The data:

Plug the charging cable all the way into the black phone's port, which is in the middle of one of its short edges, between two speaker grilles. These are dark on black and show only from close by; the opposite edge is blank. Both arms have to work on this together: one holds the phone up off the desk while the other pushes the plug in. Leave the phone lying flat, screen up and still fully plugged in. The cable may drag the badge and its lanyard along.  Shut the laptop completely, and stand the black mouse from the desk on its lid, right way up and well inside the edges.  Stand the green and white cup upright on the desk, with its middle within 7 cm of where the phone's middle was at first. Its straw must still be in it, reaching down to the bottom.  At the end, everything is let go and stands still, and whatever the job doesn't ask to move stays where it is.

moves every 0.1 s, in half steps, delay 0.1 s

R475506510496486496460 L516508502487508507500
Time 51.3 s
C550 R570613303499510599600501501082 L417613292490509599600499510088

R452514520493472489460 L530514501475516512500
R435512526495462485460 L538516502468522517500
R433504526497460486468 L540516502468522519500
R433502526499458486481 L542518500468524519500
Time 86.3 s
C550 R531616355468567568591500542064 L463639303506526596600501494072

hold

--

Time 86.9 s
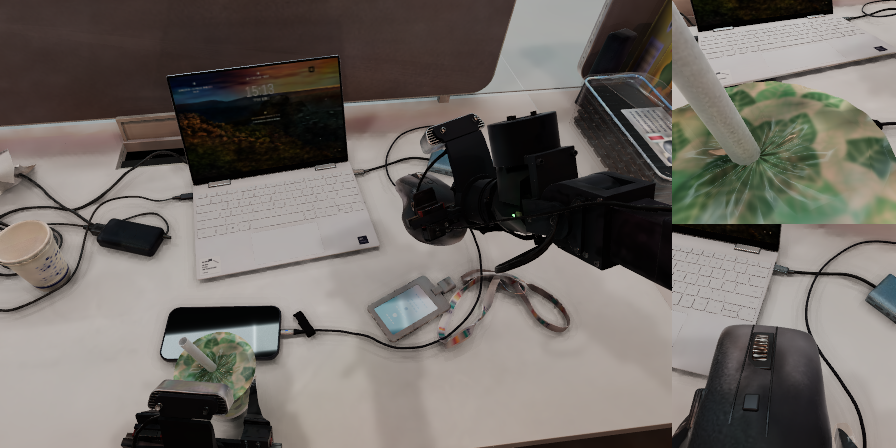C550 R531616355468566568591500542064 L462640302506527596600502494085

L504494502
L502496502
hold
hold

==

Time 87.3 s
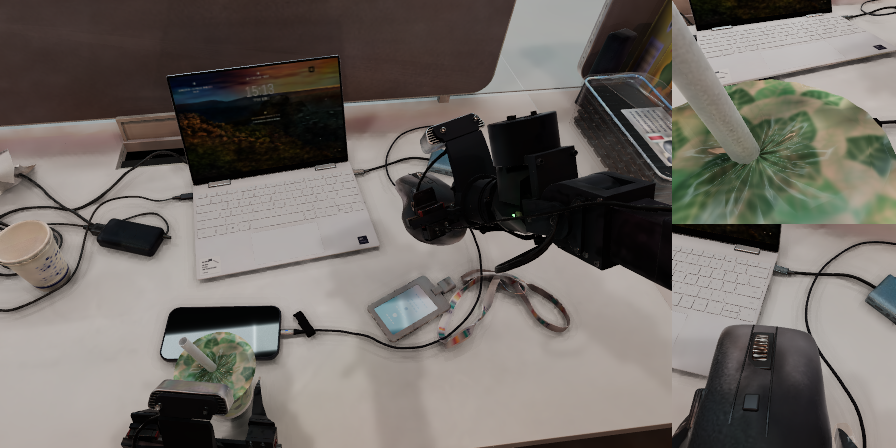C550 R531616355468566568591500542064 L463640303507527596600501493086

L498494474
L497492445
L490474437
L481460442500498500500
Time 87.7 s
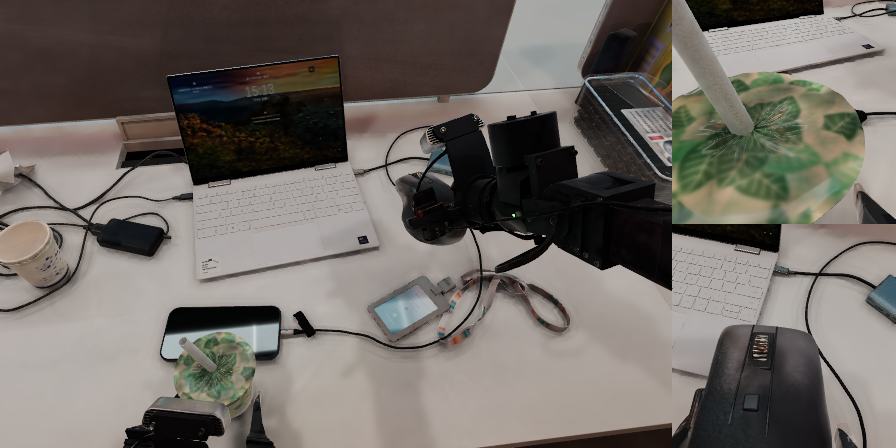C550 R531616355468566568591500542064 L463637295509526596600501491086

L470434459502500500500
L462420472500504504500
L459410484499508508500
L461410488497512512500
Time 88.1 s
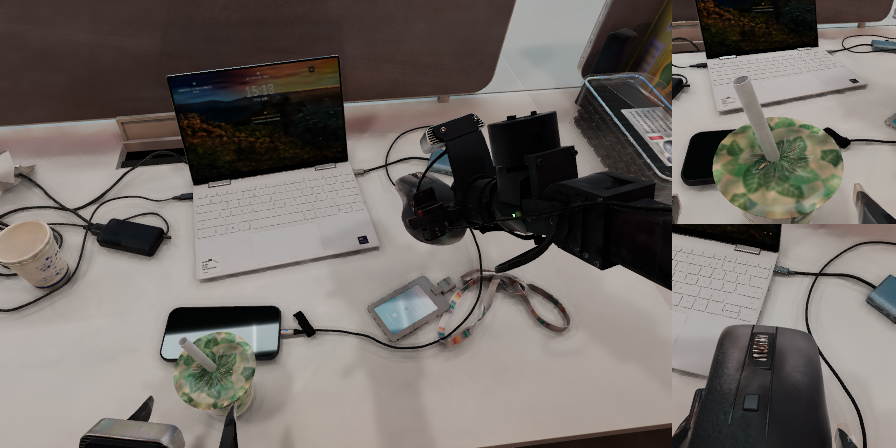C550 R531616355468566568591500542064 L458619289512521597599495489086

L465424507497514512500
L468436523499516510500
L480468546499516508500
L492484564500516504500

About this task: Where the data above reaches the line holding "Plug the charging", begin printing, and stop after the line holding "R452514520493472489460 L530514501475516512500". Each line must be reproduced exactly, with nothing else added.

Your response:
Plug the charging cable all the way into the black phone's port, which is in the middle of one of its short edges, between two speaker grilles. These are dark on black and show only from close by; the opposite edge is blank. Both arms have to work on this together: one holds the phone up off the desk while the other pushes the plug in. Leave the phone lying flat, screen up and still fully plugged in. The cable may drag the badge and its lanyard along.  Shut the laptop completely, and stand the black mouse from the desk on its lid, right way up and well inside the edges.  Stand the green and white cup upright on the desk, with its middle within 7 cm of where the phone's middle was at first. Its straw must still be in it, reaching down to the bottom.  At the end, everything is let go and stands still, and whatever the job doesn't ask to move stays where it is.

moves every 0.1 s, in half steps, delay 0.1 s

R475506510496486496460 L516508502487508507500
Time 51.3 s
C550 R570613303499510599600501501082 L417613292490509599600499510088

R452514520493472489460 L530514501475516512500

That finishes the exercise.